6. Keylogger Attacks
Keystroke loggers, often known as keyloggers, are particularly harmful since they may penetrate even the toughest passwords. Imagine someone looking over your shoulder while you punch in a password—no matter how strong the password is, they already know it since they saw you enter it in.
That's how keyloggers work: they eavesdrop on their target and record their passwords as they type them in, rather than deciphering them. Keyloggers record anything you type, not just passwords. This means that hackers don't have to guess usernames because they've already saved them.

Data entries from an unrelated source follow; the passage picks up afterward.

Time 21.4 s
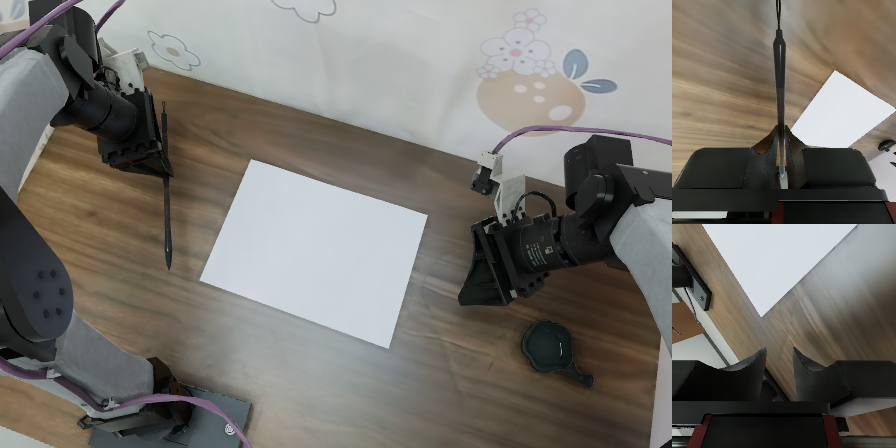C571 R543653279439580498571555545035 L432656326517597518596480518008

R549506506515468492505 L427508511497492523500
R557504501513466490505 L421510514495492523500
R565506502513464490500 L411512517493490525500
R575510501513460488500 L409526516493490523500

Keyloggers are a sort of spyware that works by infecting a victim's device with malware. Software keyloggers are significantly more common than physical device keyloggers. This implies that in order to infect a victim's device, they must first gain access to it—usually through a phishing attack, a drive-by download, or a trojan. Keyloggers are nearly impossible to detect after they've infected a system, which is why, in this case, prevention is the best defence.
7. Man-In-The-Middle Attacks
MitM attacks are virtually self-explanatory—they entail data interception in transit. A hacker will sit in the middle of two separate locations, relaying data between them. Consider this scenario: three people are seated side by side, and the two on the outside must interact with each other through the person in the middle. Except during MitM assaults, the victims are completely unaware of the presence of the person in the centre.
A hacker will most likely use a proxy to obscure the fact that data is being intercepted in need to carry out an attack. To continue with our PayPal example, the hacker may create a bogus PayPal login page and tempt the victim to submit their credentials—but it doesn't stop there. The hacker will then grant the user access to their bogus site while leveraging the stolen credentials to access the victim's account on the legitimate PayPal site. The hacker then simulates the victim's actions on the real site and sends any responses back to the victim.
8. Rainbow Table Attacks
To understand how a rainbow table assault works, we must first grasp the concept of hashing. Hashing is the technique by which organisations transform and encrypt users' passwords so that they are stored as cryptographic sequences of characters within the system. When a user inputs their password after that, it is hashed automatically, and the hashed value is compared to the value stored in the system. If someone were to gain access to this password database, they would see the encrypted values rather than the actual passwords.
Rainbow table attacks are similar to dictionary attacks, that instead of a list of words, they utilise a rainbow table to crack passwords faster. Pre-computed hash functions are preserved alongside their hashed data in a rainbow table, which is fundamentally the key to decrypting encrypted passwords. A hacker can use it to compare values to this table and decrypt your database's hashed passwords. On the dark web, rainbow tables containing the answers to the following hashing algorithms can be discovered, as well as built using hacking tools like Rainbow Crack and 0phcrack.
Preventing Password-Related Attacks
When it comes to password security, the best defence is prevention. It's usually preferable to prevent attacks from occurring in the first place rather than having to defend your company afterwards.
The following are some of the most efficient strategies to protect your company from these disastrous password-related attacks:
- Implementing a password policy
- Enforcing a strong multi-factor authentication
- Investing in privileged access management
- Using a password manager
As a result, while hacking methodologies have expanded outside of just printing lists of users' passwords, our countermeasures have also had to change. And offering a reliable password solution in place for your company can mean the difference between a major data exposure and business as usual. Is the risk of not implementing one worth it?